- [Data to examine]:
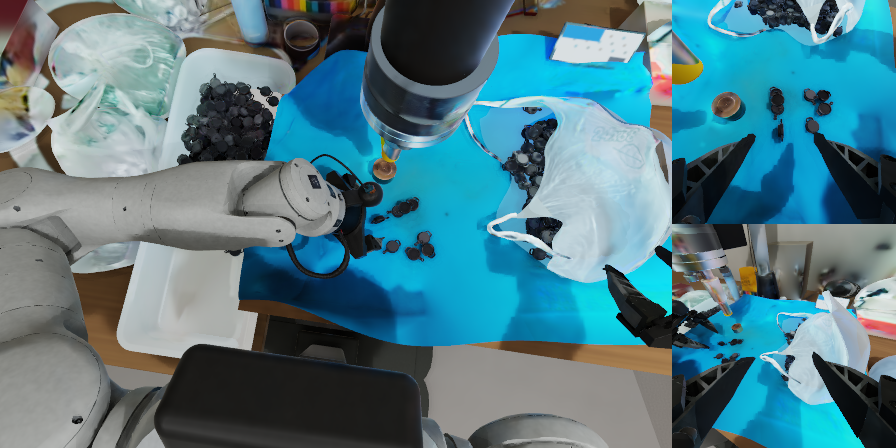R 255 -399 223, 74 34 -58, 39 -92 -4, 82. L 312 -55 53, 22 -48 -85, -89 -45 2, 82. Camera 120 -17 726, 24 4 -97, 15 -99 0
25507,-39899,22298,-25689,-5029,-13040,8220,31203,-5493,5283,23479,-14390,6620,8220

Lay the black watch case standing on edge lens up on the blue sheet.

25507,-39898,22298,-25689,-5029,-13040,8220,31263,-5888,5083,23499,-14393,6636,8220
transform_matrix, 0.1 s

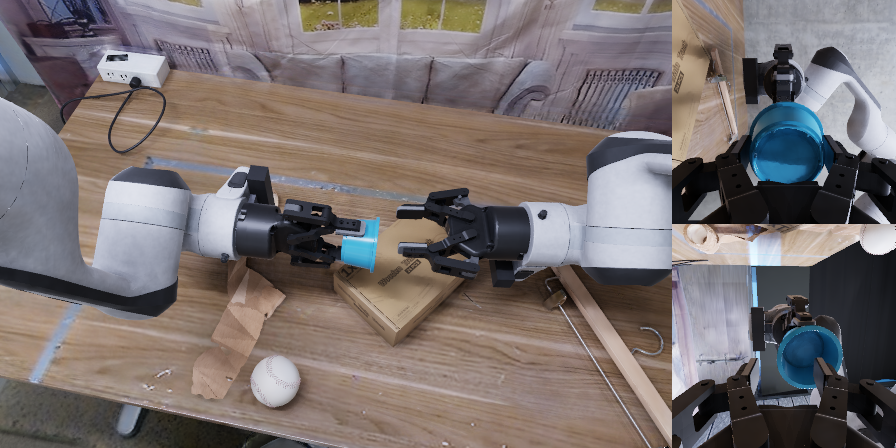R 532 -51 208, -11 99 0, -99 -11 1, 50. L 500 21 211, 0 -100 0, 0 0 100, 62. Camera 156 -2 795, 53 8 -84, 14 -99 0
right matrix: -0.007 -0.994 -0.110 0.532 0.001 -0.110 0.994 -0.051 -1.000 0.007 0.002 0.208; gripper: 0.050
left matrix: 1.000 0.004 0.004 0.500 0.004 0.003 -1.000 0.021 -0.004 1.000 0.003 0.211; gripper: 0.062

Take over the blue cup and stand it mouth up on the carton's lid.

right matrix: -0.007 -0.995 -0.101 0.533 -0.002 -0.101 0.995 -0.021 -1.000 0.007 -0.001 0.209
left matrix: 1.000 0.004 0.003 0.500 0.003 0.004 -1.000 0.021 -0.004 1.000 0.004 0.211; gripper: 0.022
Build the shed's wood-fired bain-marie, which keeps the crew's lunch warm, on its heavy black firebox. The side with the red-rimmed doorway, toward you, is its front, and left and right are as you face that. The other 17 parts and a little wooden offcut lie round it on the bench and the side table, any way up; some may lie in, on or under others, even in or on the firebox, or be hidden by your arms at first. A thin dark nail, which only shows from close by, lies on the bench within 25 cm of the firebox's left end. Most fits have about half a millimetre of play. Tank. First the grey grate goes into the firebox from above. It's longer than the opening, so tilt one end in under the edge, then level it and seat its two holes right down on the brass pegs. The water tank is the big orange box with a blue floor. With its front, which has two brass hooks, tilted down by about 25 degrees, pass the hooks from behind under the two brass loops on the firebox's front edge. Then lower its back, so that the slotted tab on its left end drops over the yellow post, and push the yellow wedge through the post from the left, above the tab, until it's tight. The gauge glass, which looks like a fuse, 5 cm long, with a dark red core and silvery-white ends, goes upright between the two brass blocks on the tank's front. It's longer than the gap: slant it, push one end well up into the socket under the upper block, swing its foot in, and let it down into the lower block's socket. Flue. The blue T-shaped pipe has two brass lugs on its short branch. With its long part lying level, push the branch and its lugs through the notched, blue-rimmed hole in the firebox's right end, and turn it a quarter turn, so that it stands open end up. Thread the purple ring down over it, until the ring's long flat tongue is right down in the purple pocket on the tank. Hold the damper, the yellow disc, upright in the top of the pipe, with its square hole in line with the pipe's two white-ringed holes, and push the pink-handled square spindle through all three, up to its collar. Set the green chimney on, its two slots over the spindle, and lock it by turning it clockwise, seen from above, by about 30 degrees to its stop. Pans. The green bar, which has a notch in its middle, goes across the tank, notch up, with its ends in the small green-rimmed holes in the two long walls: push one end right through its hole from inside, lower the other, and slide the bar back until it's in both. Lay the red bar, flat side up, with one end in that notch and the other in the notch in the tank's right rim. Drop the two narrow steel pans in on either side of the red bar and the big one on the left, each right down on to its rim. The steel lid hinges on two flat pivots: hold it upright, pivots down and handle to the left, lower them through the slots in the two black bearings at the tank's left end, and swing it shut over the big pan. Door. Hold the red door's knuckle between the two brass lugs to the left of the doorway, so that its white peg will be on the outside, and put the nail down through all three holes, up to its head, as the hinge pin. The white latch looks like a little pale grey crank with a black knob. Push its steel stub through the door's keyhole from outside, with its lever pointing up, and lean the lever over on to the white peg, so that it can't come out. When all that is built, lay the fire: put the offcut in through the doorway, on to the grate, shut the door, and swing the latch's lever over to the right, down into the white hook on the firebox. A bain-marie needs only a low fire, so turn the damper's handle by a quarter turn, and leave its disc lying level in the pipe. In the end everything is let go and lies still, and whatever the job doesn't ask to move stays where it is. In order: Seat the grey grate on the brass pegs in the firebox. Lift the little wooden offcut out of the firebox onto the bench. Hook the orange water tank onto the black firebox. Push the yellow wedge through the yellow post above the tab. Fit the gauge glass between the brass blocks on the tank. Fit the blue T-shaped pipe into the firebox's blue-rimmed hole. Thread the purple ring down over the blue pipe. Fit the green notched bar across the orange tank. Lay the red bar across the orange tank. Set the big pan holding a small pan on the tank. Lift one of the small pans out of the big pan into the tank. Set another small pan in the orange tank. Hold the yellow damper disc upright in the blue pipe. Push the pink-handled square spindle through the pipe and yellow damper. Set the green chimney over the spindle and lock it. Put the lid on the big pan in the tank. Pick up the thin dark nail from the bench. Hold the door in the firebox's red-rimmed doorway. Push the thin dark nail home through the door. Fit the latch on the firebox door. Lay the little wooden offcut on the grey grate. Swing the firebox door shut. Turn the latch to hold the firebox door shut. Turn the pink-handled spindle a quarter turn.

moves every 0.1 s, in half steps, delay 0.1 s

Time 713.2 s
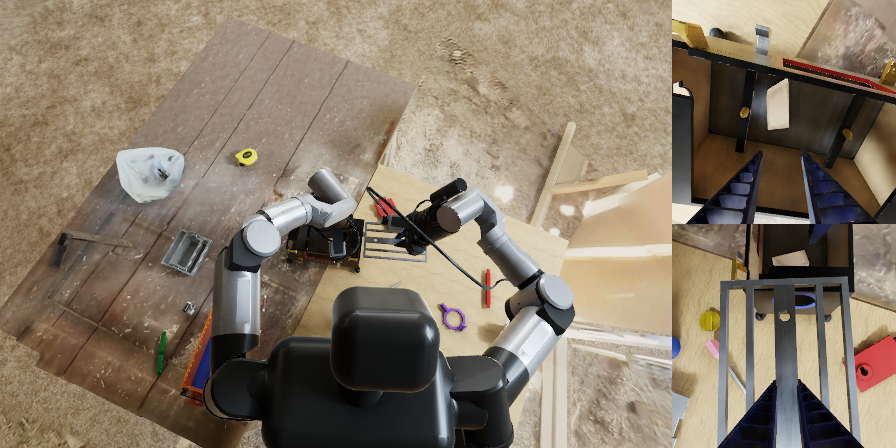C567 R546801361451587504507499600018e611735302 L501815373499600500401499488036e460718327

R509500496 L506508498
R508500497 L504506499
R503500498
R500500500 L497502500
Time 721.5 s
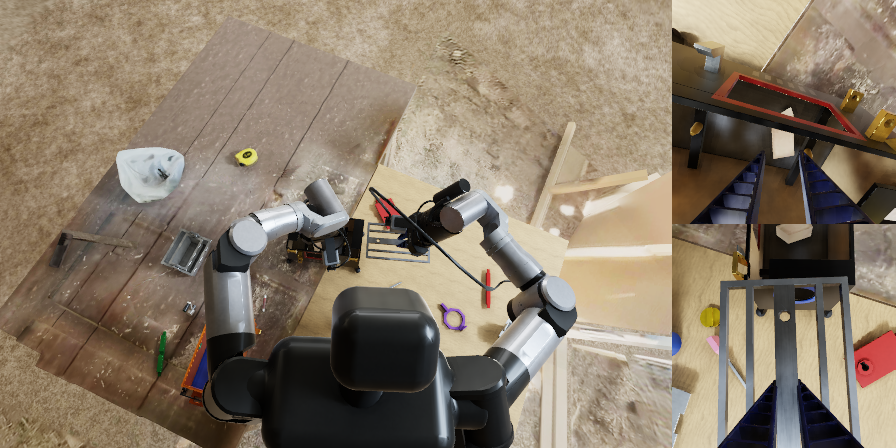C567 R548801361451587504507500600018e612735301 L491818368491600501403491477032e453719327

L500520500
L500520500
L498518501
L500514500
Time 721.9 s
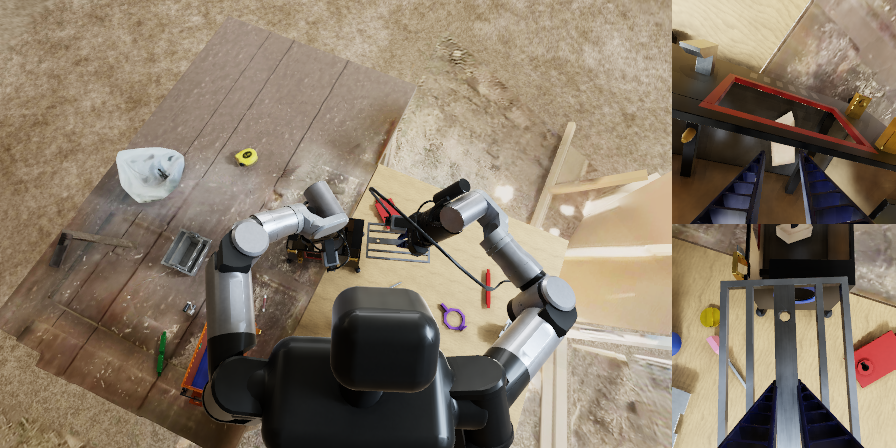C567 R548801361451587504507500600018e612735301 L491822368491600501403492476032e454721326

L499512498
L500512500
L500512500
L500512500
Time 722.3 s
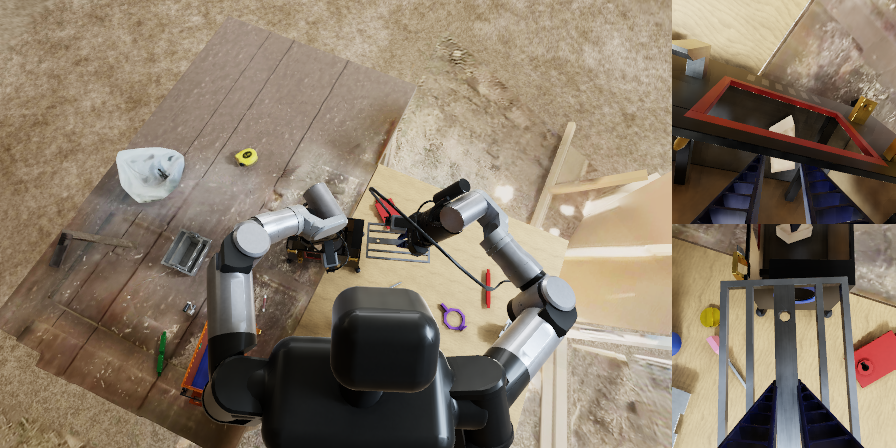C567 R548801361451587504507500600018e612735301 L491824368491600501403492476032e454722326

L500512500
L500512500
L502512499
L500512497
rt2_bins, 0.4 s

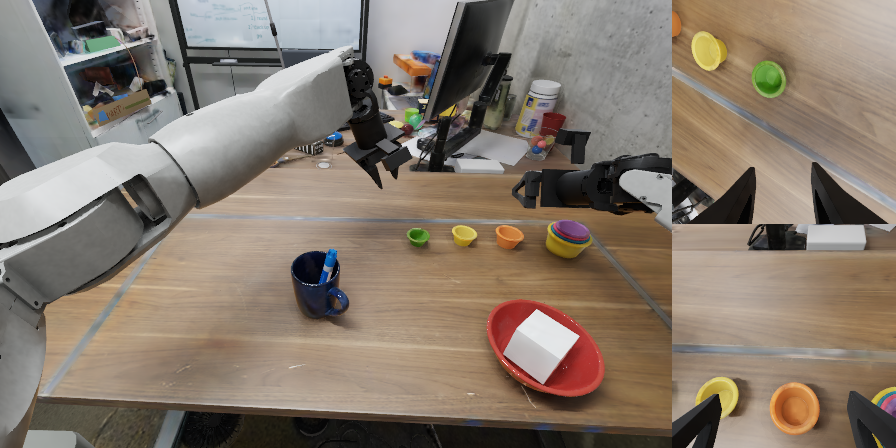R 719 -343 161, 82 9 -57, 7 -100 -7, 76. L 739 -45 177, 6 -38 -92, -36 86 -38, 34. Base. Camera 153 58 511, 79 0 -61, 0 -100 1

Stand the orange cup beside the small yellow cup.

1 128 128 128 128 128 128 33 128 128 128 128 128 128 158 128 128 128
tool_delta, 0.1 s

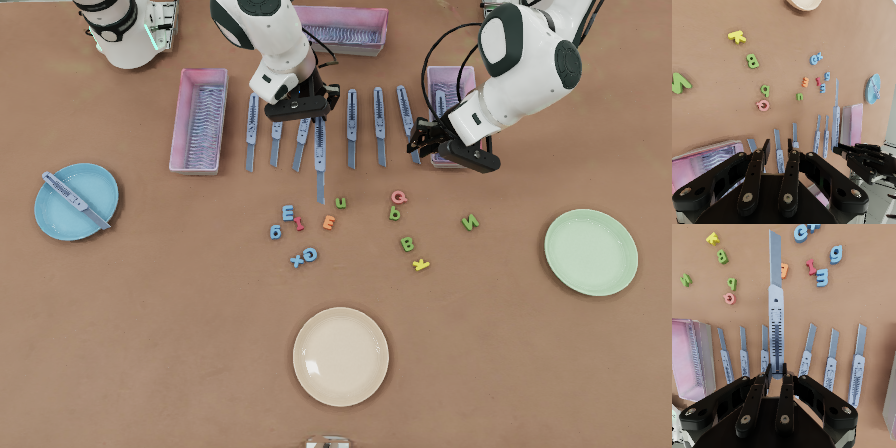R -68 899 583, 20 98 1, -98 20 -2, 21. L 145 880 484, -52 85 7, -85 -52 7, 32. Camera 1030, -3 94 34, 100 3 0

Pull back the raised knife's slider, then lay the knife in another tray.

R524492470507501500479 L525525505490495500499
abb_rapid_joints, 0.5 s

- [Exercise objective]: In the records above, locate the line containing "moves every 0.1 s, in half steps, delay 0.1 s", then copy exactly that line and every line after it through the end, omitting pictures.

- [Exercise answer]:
moves every 0.1 s, in half steps, delay 0.1 s

Time 713.2 s
C567 R546801361451587504507499600018e611735302 L501815373499600500401499488036e460718327

R509500496 L506508498
R508500497 L504506499
R503500498
R500500500 L497502500
Time 721.5 s
C567 R548801361451587504507500600018e612735301 L491818368491600501403491477032e453719327

L500520500
L500520500
L498518501
L500514500
Time 721.9 s
C567 R548801361451587504507500600018e612735301 L491822368491600501403492476032e454721326

L499512498
L500512500
L500512500
L500512500
Time 722.3 s
C567 R548801361451587504507500600018e612735301 L491824368491600501403492476032e454722326

L500512500
L500512500
L502512499
L500512497
rt2_bins, 0.4 s

R 719 -343 161, 82 9 -57, 7 -100 -7, 76. L 739 -45 177, 6 -38 -92, -36 86 -38, 34. Base. Camera 153 58 511, 79 0 -61, 0 -100 1

Stand the orange cup beside the small yellow cup.

1 128 128 128 128 128 128 33 128 128 128 128 128 128 158 128 128 128
tool_delta, 0.1 s

R -68 899 583, 20 98 1, -98 20 -2, 21. L 145 880 484, -52 85 7, -85 -52 7, 32. Camera 1030, -3 94 34, 100 3 0

Pull back the raised knife's slider, then lay the knife in another tray.

R524492470507501500479 L525525505490495500499
abb_rapid_joints, 0.5 s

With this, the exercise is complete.